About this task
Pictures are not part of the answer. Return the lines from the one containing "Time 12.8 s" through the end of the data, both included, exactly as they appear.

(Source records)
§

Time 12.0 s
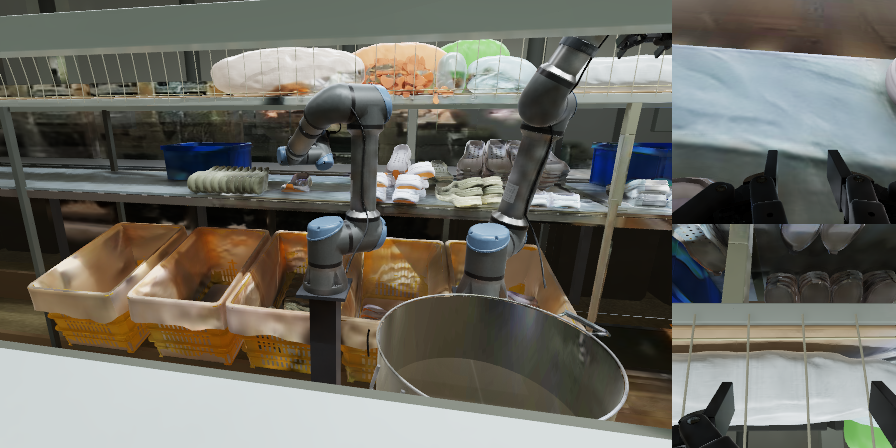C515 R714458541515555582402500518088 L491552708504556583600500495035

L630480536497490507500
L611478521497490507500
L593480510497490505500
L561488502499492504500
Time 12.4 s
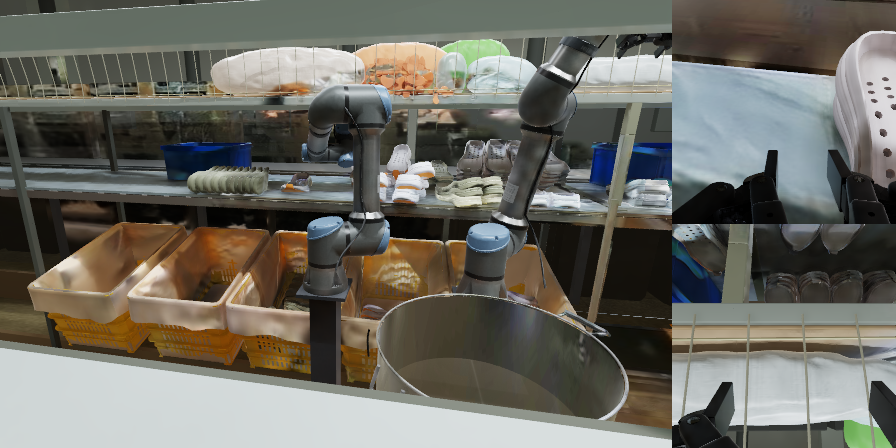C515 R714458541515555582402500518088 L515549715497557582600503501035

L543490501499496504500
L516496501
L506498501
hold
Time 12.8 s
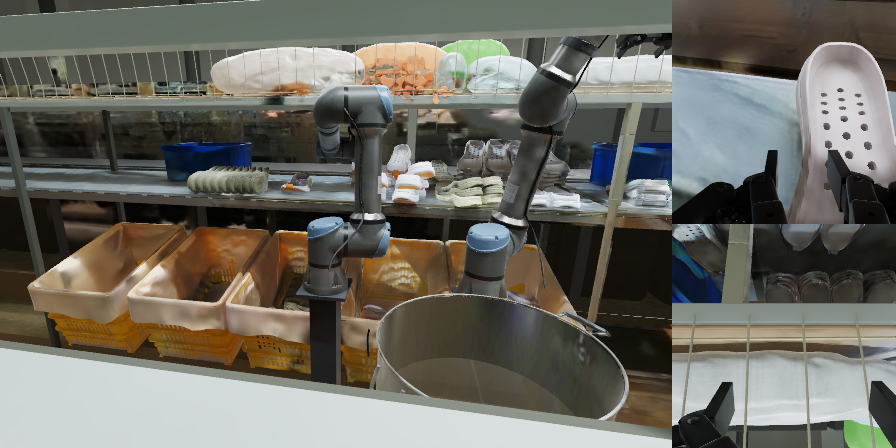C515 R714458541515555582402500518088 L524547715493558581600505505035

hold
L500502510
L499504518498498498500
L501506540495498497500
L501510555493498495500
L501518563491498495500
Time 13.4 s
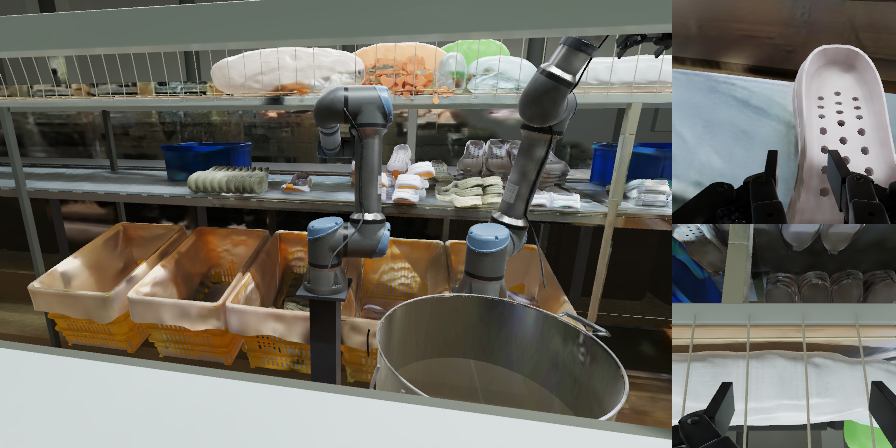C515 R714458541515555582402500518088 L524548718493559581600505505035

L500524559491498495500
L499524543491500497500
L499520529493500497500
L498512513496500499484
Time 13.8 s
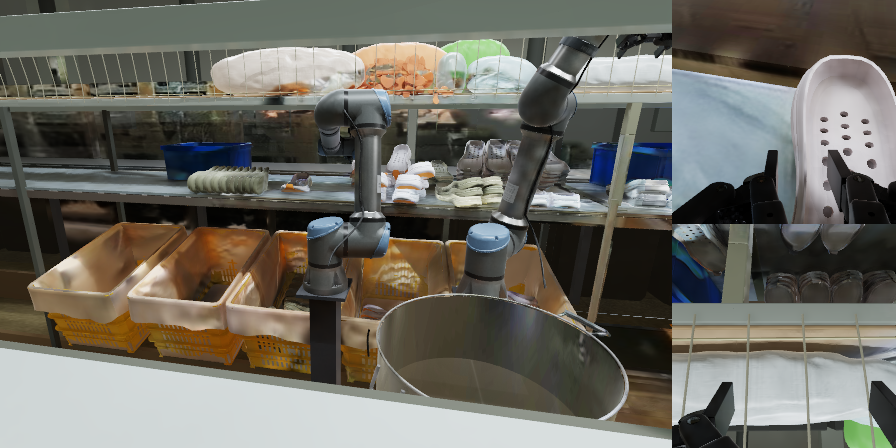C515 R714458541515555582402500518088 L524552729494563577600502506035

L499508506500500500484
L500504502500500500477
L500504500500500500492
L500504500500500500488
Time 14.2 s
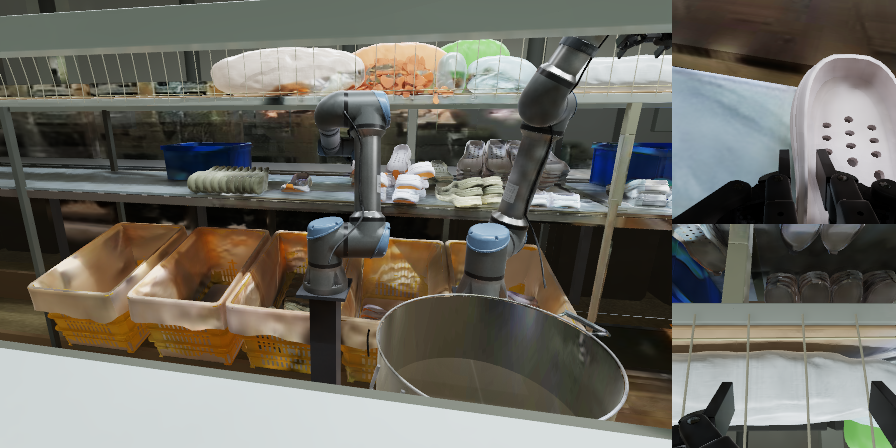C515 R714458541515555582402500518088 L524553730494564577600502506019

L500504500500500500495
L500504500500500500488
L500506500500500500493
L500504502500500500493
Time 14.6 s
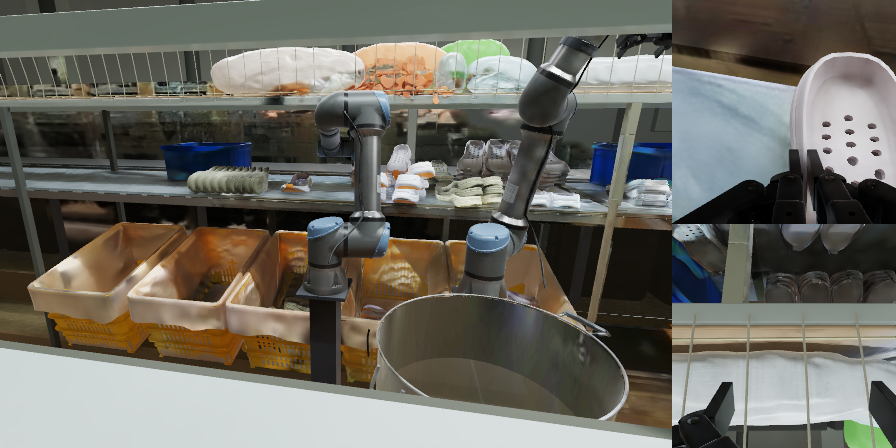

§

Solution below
Time 12.8 s
C515 R714458541515555582402500518088 L524547715493558581600505505035

hold
L500502510
L499504518498498498500
L501506540495498497500
L501510555493498495500
L501518563491498495500
Time 13.4 s
C515 R714458541515555582402500518088 L524548718493559581600505505035

L500524559491498495500
L499524543491500497500
L499520529493500497500
L498512513496500499484
Time 13.8 s
C515 R714458541515555582402500518088 L524552729494563577600502506035

L499508506500500500484
L500504502500500500477
L500504500500500500492
L500504500500500500488
Time 14.2 s
C515 R714458541515555582402500518088 L524553730494564577600502506019

L500504500500500500495
L500504500500500500488
L500506500500500500493
L500504502500500500493
Time 14.6 s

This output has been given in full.